Pathological Image Segmentation

Challenge 


In computer vision, image segmentation is the process of partitioning a digital image into multiple segments (sets of pixels, also known as super-pixels). The goal of segmentation is to simplify and/or change the representation of an image into something that is more meaningful and easier to analyze. Image segmentation is typically used to locate objects and boundaries (lines, curves, etc.) in images. More precisely, image segmentation is the process of assigning a label to every pixel in an image such that pixels with the same label share certain characteristics.

What is image segmentation?

In the medical field, compared to Radiology, digitization of Pathology was rather delayed. As a result of the spread of WSI (Whole Slide Imaging) capable of digitally shooting the entire specimen, the situation has changed and digitization is rapidly proceeding. With the increase of large amounts of digital data, the burden of interpretation by the pathologist has increased intensively, and it is coming to the limits of human diagnosis.
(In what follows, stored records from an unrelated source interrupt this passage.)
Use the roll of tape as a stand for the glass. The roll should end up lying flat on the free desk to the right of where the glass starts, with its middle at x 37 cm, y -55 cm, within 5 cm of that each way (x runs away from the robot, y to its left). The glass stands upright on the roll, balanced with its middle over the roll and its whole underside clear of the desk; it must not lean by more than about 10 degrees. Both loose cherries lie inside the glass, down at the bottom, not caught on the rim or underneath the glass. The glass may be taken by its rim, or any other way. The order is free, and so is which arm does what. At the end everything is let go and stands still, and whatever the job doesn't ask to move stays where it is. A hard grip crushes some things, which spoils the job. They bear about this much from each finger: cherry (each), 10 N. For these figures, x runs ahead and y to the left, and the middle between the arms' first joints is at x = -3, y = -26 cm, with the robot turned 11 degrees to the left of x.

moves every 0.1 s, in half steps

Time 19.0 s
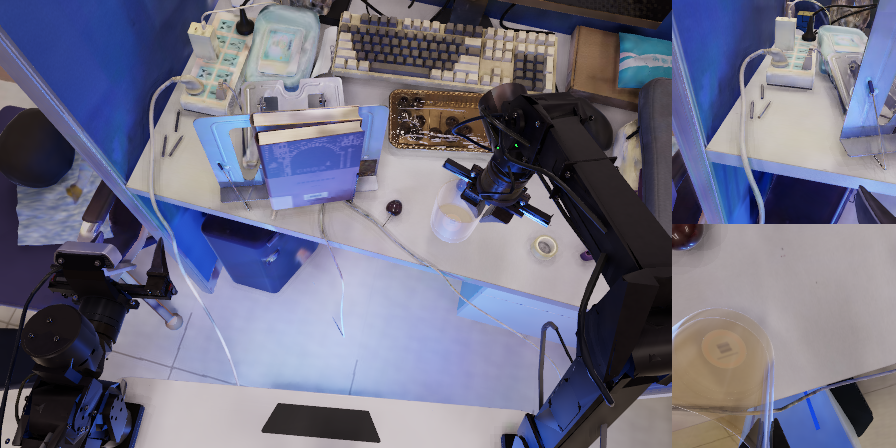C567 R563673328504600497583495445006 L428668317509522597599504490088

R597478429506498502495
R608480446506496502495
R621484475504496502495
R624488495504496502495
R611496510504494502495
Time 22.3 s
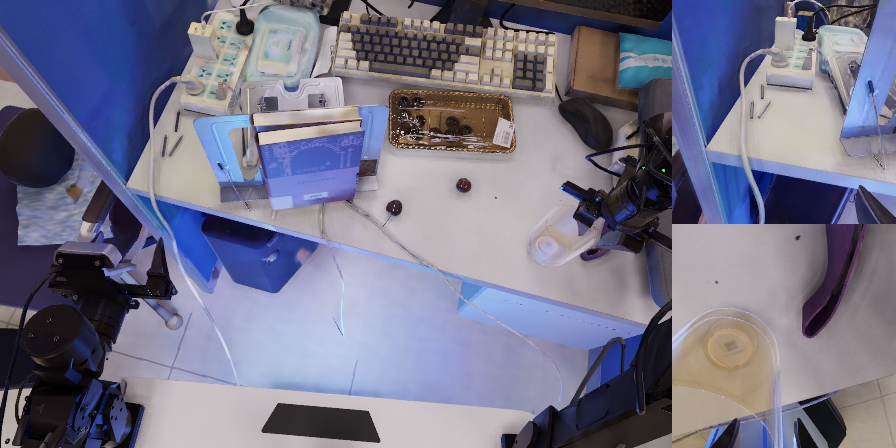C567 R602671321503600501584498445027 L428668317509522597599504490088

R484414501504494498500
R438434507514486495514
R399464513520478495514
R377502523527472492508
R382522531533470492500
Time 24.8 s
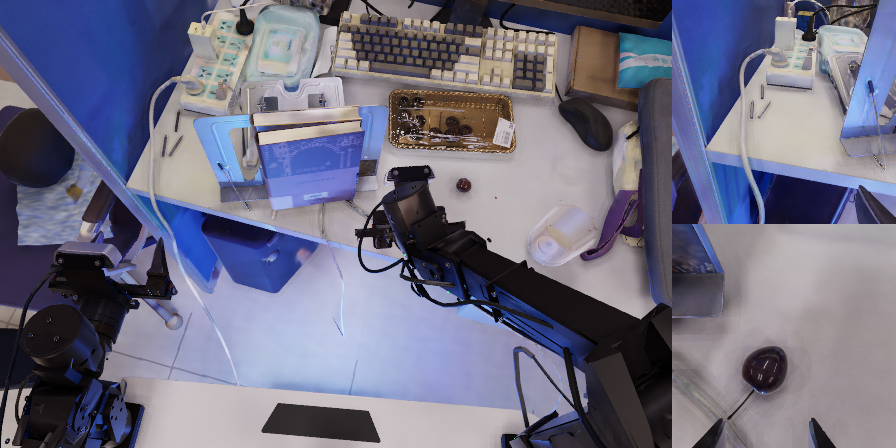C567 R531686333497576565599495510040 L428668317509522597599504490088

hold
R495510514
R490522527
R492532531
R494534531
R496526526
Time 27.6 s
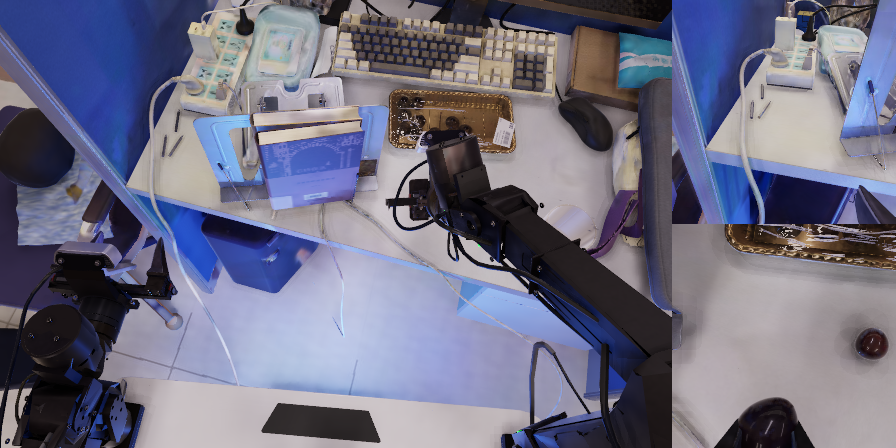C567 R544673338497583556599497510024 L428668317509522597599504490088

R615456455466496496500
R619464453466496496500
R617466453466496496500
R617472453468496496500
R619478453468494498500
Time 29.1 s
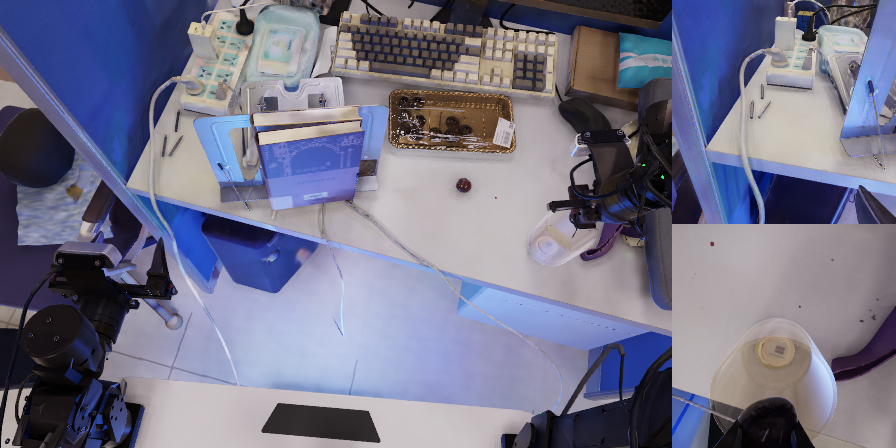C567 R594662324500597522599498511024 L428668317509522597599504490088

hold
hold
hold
Techniques for processing them by machine learning (such as Deep Learning) and applying them to individual cell recognition and cancer diagnosis have also been developed, along with various image recognition contests.


With these backgrounds, Konica Minolta intends to develop a recognition technology that distinguishes between the cancer region and other regions that are positioned as the basis for all digital pathological image analysis.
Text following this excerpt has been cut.